26 June 2009
On Saturday, 20 June 2009, the town of Rhodes, located in the southern Drakensberg in South Africa’s Eastern Cape province, welcomed a group of tired but exhilarated Freedom Challenge cyclists after a 500-kilometre ride that started in Pietermaritzburg in KwaZulu-Natal a week before.
The Ride to Rhodes is an annual six-day race that takes adrenalin-seekers on a rugged but awesomely beautiful mountain biking trail from Pietermaritzburg to Rhodes.
The day the cyclists arrived in Rhodes was wintry, with snow on the mountain; the local pub’s roaring fire was a happy welcome to the battered and bruised but happy group of men and women. All dressed in their bright red Freedom Challenge jerseys, they laughed together as they shared stories of their recent adventure.
Experience of a lifetime
Two of the older adventurers, Gavin Greig and Rodney Milford, had an experience of a lifetime.

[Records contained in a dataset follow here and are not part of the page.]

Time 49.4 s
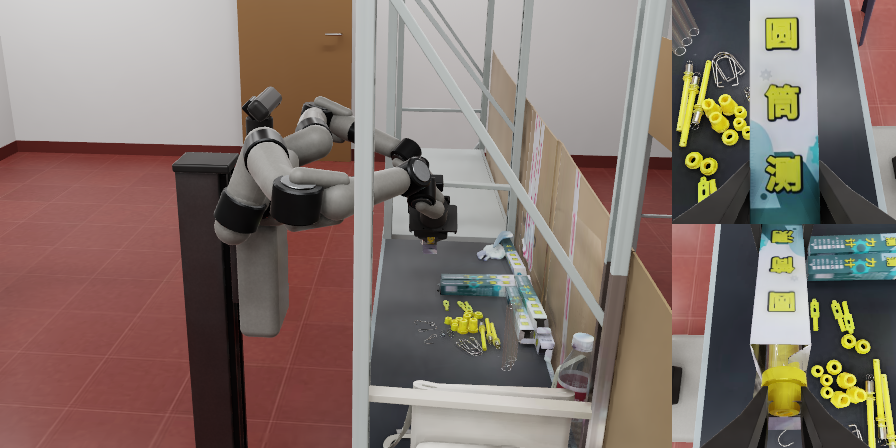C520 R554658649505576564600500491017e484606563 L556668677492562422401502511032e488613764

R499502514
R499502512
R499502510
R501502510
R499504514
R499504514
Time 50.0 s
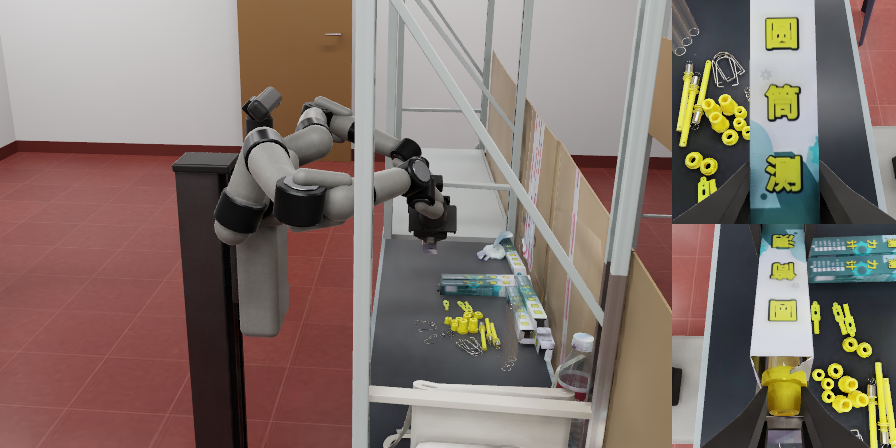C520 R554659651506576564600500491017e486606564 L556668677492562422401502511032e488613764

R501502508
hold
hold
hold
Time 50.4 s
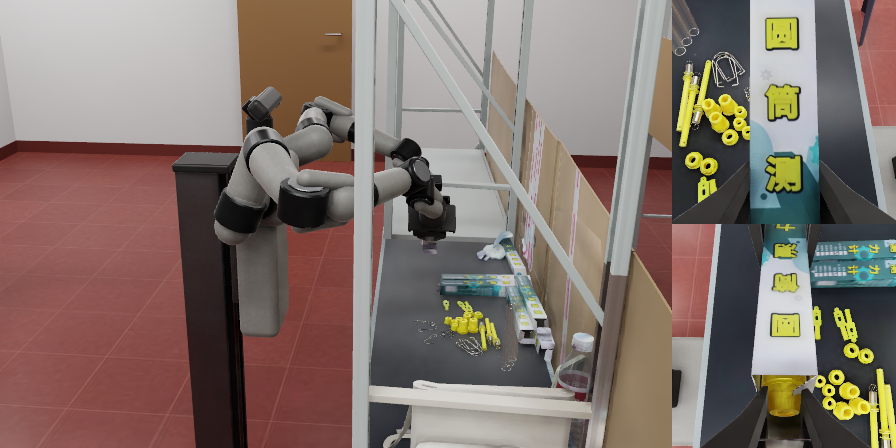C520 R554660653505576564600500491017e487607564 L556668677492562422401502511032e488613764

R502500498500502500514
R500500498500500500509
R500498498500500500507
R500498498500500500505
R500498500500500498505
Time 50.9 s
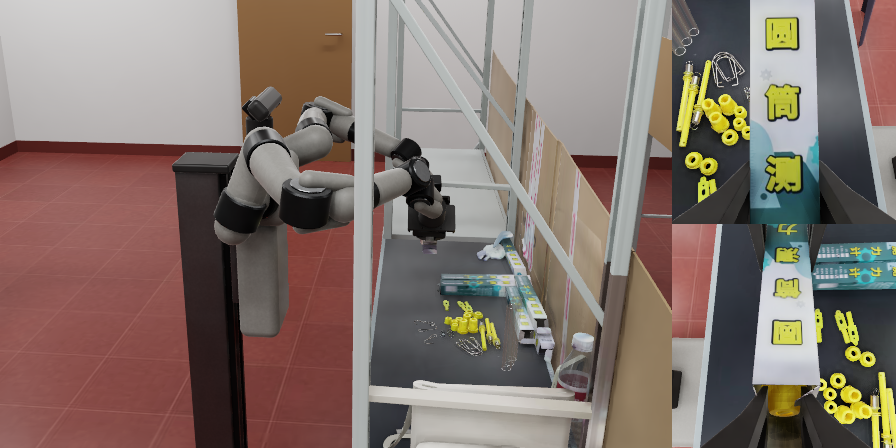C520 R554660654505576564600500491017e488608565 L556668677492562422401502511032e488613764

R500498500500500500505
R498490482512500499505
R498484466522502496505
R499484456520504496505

At one point, on the ride from Centocow to Ntsikeni Nature Reserve, they fell far behind and by midnight, after 19 hours of cycling, with the temperature having dropped to minus-three, they just couldn’t go on.

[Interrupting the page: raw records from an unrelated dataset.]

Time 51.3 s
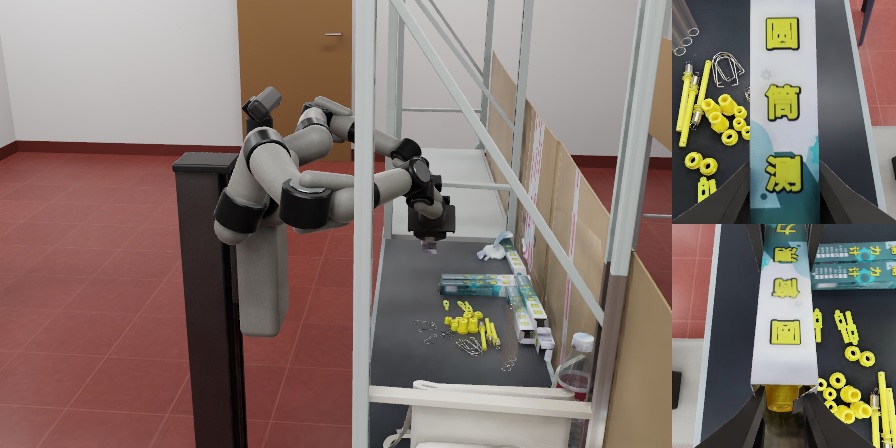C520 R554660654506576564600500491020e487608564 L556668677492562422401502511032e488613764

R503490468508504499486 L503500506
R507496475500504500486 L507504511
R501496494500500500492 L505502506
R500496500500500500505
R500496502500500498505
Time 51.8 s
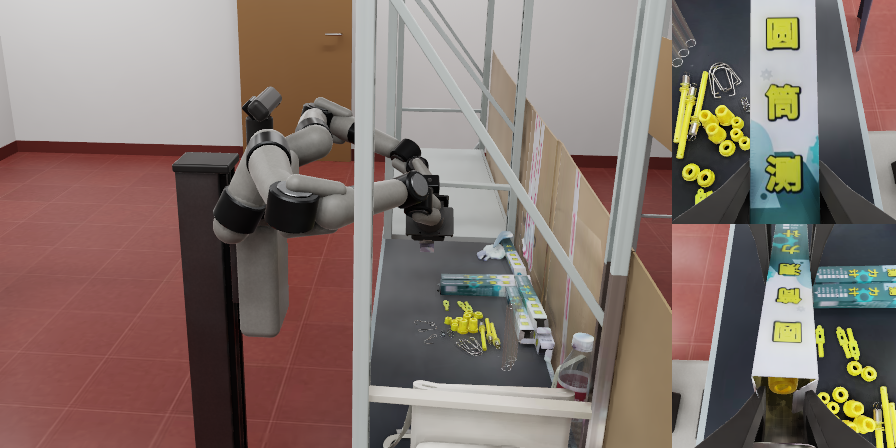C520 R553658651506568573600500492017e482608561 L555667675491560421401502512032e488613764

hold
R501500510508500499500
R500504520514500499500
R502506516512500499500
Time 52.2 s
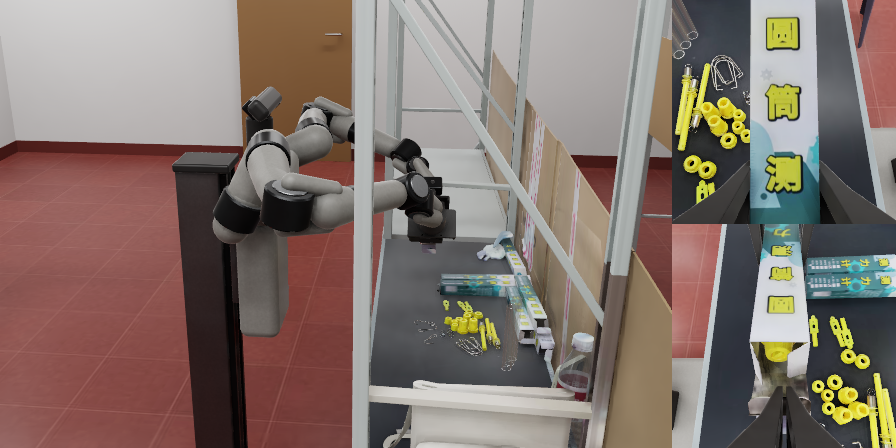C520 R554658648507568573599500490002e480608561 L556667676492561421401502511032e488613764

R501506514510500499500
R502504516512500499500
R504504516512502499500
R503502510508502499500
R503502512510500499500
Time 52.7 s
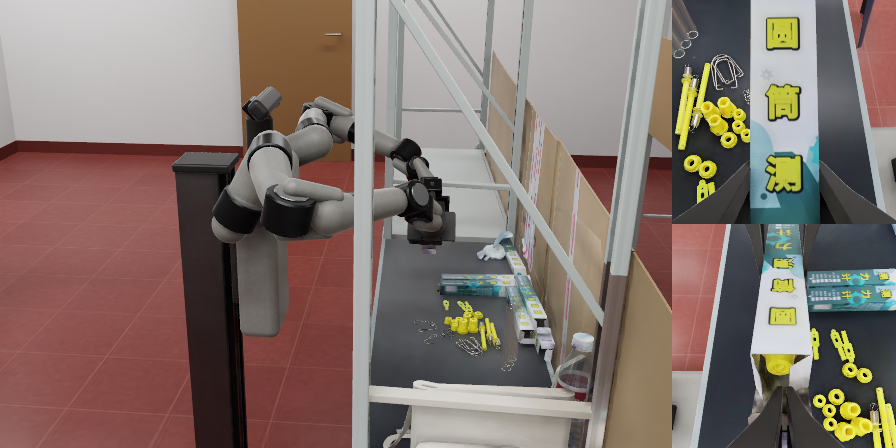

A tiny mud hut presented itself, and they knocked on the door. It was opened warily by a nervous lady, but when she saw their plight she welcomed them into her tiny home.
Two children were sleeping in the kitchen and she in her bedroom. She immediately made them tea and went to sleep with her children in the kitchen, giving up her bed for the tired and weary men. They were overcome by her generosity, and collapsed into bed and slept until morning.
They woke to the smell of mealiepap (maize porridge) that she had made for their breakfast. It was an act of incredible kindness, and one has to wonder how many would, without question, allow two complete strangers into their home at midnight and give up their bed for them!
Chatting in the pub after finishing the ride, Milford said: “The fast pace of today’s city life means we don’t take enough time to be truly human. That old woman’s act of kindness really affected me, because I know how rarely such generosity occurs in our ‘normal’ lives.”
The Freedom Challenge trail takes the cyclists off-road through some of the most stunning scenery one can see anywhere, never mind in South Africa. The route includes a quick stop at the Centocow Mission Station.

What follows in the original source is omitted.